As women in the United States, even though “we’ve come a long way, baby,” we still have certain cultural exceptions, including but not limited to: 1. We change our names when we get married; 2. We wear white (or off-white, or eggshell, or whatever nonsense name that’s really just white) on our wedding day; 3. We shave our body hair; 4. We wear makeup and heels when we dress up. Well, guess what? As a white, cis-gendered woman in a heterosexual, monogamous relationship, I currently do none of those things. Somehow, I’m still a woman. The world is still spinning. My husband still feels like a man.

In summation: we don’t have to do any of this nonsense that society still expects we do. We absolutely can, and plenty of women love doing all of the things I’ve just listed. I’m not saying all women should start following my lead, but I’m saying they can. You can. If you don’t want to do some, any, or all of these things, it’s okay. You’re not alone. There are plenty of us out there following our own paths to womanhood. There’s no rule book other than the one you create for yourself.

“The patriarchy is still deeply ingrained—in all of us. Surnames are one of the unseen limbs of the old world. Giving a child the father’s last name is still a given. And that given preserves the man’s place of power, from the Supreme Court on down to the everyday Joe. How can that still be the case? Why, I wonder, are we so slow on this one? It seems lazy of us.”

9 To 5 Not For You? Try T. Rex Puppetry Or Aquatic Mail Delivery

9 To 5 Not For You? Try T. Rex Puppetry Or Aquatic Mail Delivery

“There are countless ways to make a living in America, and for many people, typing at a desk or working retail just isn’t the right fit. All summer, NPR has been meeting young people who have landed jobs with some wacky job descriptions.”

I got excited when I looked through this list and found a job that I’d actually done. I was a Standardized Patient for a short time, which was a pretty unusual experience. A lot of the other “patients” were trained actors; I was not, but I still enjoyed the process of getting into character. The hard part was staying in character after several “exams.”

A fun read, and a cool glimpse into the lives of others.

No Time to Think

No Time to Think

“When people aren’t super busy at work, they are crazy busy exercising, entertaining or taking their kids to Chinese lessons. Or maybe they are insanely busy playing fantasy football, tracing their genealogy or churning their own butter. And if there is ever a still moment for reflective thought — say, while waiting in line at the grocery store or sitting in traffic — out comes the mobile device. So it’s worth noting a study published last month in the journal Science, which shows how far people will go to avoid introspection.

In 11 experiments involving more than 700 people, the majority of participants reported that they found it unpleasant to be alone in a room with their thoughts for just 6 to 15 minutes.

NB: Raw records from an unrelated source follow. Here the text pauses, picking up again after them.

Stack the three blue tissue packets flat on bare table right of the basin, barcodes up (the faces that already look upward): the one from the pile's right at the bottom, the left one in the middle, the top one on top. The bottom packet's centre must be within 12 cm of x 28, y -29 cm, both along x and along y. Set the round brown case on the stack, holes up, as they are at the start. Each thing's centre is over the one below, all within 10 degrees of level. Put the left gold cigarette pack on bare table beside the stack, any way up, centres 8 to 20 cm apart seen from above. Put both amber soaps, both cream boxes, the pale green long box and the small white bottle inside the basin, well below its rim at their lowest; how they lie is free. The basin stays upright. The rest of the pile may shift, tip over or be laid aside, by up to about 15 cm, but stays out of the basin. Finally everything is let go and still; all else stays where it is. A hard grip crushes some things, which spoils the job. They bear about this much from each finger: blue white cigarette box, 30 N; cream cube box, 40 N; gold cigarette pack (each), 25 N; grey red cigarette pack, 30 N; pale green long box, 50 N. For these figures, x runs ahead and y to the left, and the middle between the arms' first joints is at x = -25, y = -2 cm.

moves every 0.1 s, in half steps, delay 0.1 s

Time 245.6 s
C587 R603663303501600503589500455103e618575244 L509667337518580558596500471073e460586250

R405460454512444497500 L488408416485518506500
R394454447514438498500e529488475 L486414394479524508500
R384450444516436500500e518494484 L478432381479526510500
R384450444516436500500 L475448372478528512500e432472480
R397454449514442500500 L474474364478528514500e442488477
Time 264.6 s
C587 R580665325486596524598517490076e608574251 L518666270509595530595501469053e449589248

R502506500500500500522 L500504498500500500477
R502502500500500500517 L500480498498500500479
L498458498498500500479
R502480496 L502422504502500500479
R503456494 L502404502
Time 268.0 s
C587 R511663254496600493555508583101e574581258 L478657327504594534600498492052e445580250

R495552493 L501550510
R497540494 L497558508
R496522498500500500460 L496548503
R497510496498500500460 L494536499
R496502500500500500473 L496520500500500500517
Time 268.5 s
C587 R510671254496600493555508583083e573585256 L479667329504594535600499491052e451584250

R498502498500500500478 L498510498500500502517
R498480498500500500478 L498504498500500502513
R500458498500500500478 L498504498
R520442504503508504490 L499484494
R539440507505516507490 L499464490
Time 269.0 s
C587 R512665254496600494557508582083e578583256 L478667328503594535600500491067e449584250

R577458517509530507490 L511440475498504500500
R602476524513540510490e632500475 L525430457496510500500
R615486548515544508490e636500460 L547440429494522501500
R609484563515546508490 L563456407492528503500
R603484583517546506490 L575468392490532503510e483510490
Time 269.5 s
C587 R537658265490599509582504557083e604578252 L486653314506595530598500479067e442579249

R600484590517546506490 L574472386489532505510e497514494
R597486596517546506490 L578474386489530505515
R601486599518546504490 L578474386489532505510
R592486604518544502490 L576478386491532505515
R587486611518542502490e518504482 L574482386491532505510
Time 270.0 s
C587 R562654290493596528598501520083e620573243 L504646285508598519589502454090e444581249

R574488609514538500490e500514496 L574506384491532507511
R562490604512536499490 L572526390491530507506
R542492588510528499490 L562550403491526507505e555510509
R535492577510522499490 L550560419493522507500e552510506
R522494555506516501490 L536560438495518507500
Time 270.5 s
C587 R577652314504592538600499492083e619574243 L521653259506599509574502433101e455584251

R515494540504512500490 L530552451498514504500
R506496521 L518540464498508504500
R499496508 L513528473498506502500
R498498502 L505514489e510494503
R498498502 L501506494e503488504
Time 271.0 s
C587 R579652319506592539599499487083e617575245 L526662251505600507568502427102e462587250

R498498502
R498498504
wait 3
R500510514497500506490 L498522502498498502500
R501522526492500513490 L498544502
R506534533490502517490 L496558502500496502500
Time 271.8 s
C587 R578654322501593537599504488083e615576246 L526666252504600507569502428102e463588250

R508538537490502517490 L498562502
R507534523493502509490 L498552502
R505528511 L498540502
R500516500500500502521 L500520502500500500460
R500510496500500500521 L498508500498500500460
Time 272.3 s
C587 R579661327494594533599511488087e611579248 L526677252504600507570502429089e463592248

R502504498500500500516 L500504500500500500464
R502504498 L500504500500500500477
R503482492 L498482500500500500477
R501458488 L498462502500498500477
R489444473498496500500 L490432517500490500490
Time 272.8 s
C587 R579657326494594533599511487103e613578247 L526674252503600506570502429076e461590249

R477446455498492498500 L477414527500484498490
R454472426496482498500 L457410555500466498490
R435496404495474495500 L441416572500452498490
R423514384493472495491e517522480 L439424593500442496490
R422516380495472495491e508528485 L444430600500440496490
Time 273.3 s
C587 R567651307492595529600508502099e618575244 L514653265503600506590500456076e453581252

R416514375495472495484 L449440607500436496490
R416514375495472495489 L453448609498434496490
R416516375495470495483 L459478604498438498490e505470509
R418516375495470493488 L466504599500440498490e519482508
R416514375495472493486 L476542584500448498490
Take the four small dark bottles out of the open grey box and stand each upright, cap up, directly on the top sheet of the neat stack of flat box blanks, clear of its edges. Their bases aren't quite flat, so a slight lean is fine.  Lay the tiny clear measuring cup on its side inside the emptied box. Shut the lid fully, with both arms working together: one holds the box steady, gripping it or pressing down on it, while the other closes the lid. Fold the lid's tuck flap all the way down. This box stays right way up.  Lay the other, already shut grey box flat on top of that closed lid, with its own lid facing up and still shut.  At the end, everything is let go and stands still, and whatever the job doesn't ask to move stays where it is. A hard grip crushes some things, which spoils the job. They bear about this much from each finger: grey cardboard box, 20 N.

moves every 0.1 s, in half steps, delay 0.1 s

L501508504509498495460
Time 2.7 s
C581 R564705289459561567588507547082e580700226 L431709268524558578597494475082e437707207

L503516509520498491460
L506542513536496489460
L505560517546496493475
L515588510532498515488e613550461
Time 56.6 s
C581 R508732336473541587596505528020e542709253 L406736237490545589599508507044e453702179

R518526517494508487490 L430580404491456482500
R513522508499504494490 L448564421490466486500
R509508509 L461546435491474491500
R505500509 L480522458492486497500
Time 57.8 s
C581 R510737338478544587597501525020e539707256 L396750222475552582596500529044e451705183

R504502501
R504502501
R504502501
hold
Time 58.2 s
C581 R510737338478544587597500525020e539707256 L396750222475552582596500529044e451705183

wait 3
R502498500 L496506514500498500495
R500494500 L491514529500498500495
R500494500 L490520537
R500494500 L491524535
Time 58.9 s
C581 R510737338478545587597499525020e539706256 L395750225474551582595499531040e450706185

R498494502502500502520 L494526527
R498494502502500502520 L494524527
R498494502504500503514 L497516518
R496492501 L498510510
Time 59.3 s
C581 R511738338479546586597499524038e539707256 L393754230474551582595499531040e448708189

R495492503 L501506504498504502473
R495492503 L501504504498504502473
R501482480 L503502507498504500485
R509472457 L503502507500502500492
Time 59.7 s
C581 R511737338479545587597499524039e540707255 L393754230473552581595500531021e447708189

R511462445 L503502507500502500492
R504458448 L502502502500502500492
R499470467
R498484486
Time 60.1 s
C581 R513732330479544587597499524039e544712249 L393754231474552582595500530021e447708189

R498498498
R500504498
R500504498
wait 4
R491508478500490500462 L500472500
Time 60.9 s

Moreover, in one experiment, 64 percent of men and 15 percent of women began self-administering electric shocks when left alone to think. These same people, by the way, had previously said they would pay money to avoid receiving the painful jolt.

It didn’t matter if the subjects engaged in the contemplative exercise at home or in the laboratory, or if they were given suggestions of what to think about, like a coming vacation; they just didn’t like being in their own heads.”

Mind-boggling. When’s the last time you took fifteen minutes to self-reflect, to slow down, to contemplate? I’m going to try to make more of a habit of doing this myself, especially since,

“Suppressing negative feelings only gives them more power, leading to intrusive thoughts, which makes people get even busier to keep them at bay. The constant cognitive strain of evading emotions underlies a range of psychological troubles such as obsessive-compulsive disorder, anxiety, depression and panic attacks, not to mention a range of addictions. It is also associated with various somatic problems like eczema, irritable bowel syndrome, asthma, inflammation, impaired immunity and headaches.”

Now that is something to think about.